Growth and Raman Scattering Investigation of a New 2D MOX Material: YbOCl

MOX (M = Fe, Co, Mn, Cr, Lanthanide, or Actinide metals; O = oxygen, X = F, Cl, Br, I), an emerging type of 2D layered materials, have been theoretically predicted to possess unique electronic and magnetic properties. However, 2D MOX have rarely been investigated. Herein, for the first time, ultrathin high‐quality ytterbium oxychloride (YbOCl) single crystals are successfully synthesized via an atmospheric pressure chemical vapor deposition method. Both theoretical simulations and experimental measurements are utilized to systematically investigate the Raman properties of 2D YbOCl nanosheets. The experimentally observed E g mode at 85.53 cm −1 and A 1g mode at 138.17 cm −1 demonstrate a good match to the results from density functional theory calculations.
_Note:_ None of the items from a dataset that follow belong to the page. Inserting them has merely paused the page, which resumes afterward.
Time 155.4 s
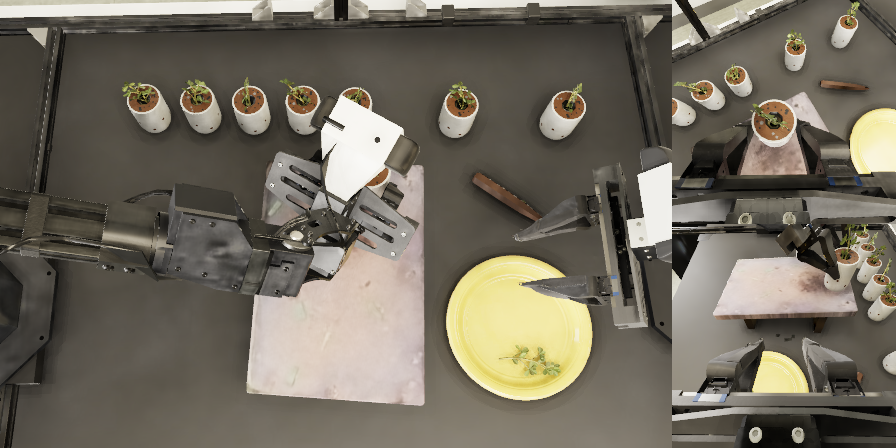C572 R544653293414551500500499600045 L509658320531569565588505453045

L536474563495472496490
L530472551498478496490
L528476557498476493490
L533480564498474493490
Furthermore, the temperature‐dependent and thickness‐dependent Raman scattering spectra reveal the adjacent layers in YbOCl nanosheets show a relatively weak van der Waals interaction. Additionally, the polarized‐dependent Raman scattering spectra show the intensity of A 1g mode exhibits twofold patterns while the intensity of the E g mode remains constant as the rotation angle changes. These findings could provide the first‐hand experimental information about the 2D YbOCl crystals.